Aetna Exiting Most Healthcare Exchanges After Losing $430M on ObamaCare Plans
Emily Jashinsky: Of course this was their end game. Let's transport ourselves back to 2010, a fun trip back to 2009, 2010, when the battle was raging and kicked off the tea party. We have to pass the bill to find out what's in it. 2016 Finding out what's in it and when president Obama doesn't need re-election last month he comes out supporting the public option and the three leading democrats in the country, Bernie Sanders, Hillary Clinton and Barack Obama supporting the public option. They take over the economy. If you like the DMV you will love the public option coming soon.
Chuck Rocha: I have ObamaCare, I have six employees and the more you spread the risk over a bigger pot of people the price should go down. I'm a Bernie Sanders fan and the more that we have people in the system, the cheaper it will be.
Jonas Max Ferris: It's uneconomic to provide health insurance to old people, people with previous conditions and poor people. If the government doesn't -- you can't force corporate America to do it. It's almost impossible to make that work and not have this happen to Aetna or whoever. The government should have provided that with Medicare and Medicaid and leave the private market to handle the profitable normal part of the business.
John Layfield: I think they wanted this but I don't think this was their plan all along.

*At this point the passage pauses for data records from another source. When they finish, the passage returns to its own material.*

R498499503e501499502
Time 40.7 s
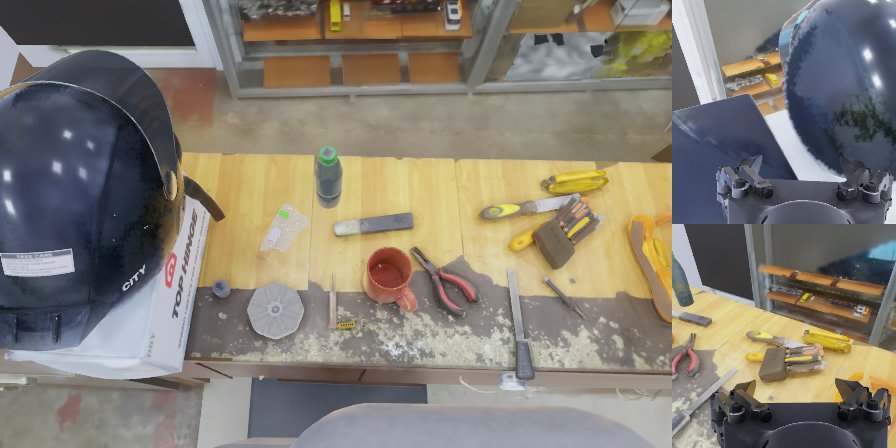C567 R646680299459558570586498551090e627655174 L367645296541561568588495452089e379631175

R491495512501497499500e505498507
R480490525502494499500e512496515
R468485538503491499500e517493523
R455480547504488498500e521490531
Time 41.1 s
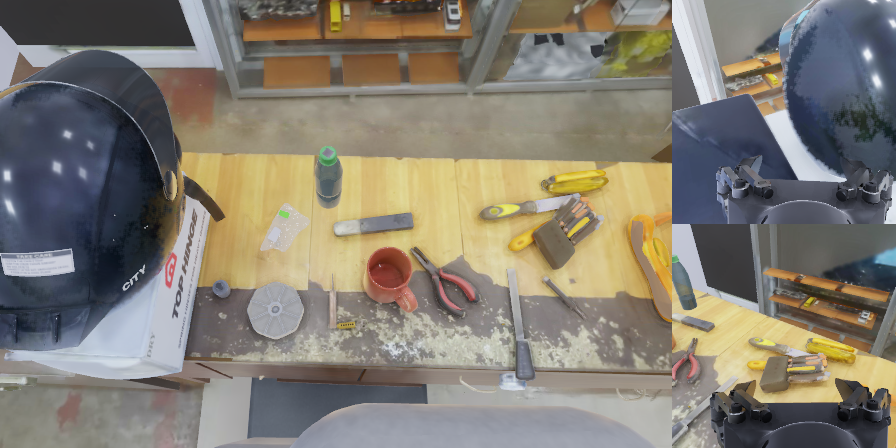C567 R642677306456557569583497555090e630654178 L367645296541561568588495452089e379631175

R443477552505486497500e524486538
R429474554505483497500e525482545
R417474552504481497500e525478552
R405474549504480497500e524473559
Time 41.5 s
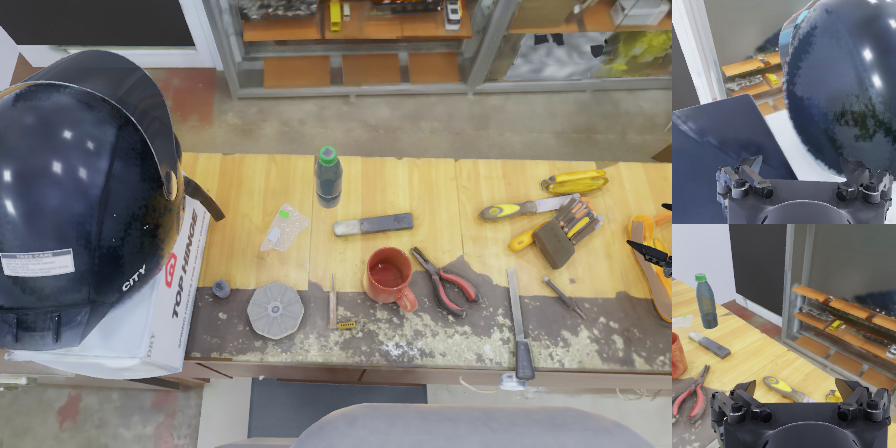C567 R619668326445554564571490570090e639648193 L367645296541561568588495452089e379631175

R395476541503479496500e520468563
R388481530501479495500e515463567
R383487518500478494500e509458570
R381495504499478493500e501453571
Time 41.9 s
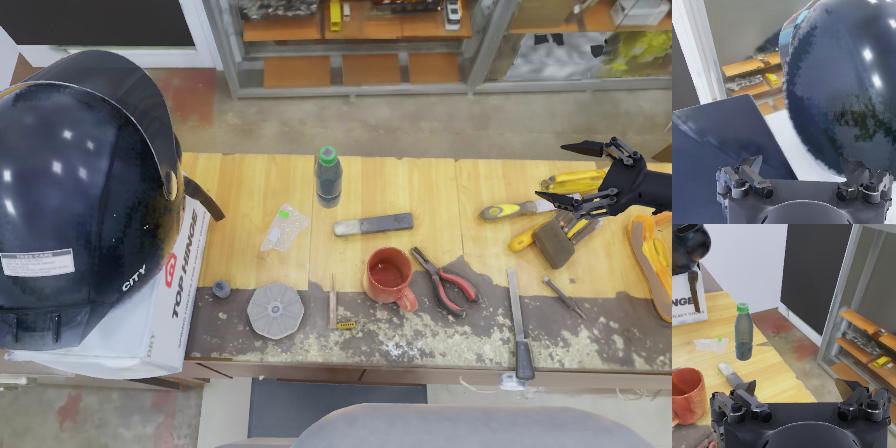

I think they had basically insurance reform and put more people on insurance rolls but no health care reform, no transparency or tort reform. This is a problem that needs to be fixed.
Gary B. Smith: Well, to Chuck's point ask one person paying health care premiums if they're happy with ObamaCare. Everyone everyone's is sky rocketing. I would be all for government run health care if we could find government run anything that people are happy with. What the VA hospital? Amtrak? Medicare? Medicaid? Going broke, bankrupting states. Yeah, government run stuff is perfect for other countries, not for us.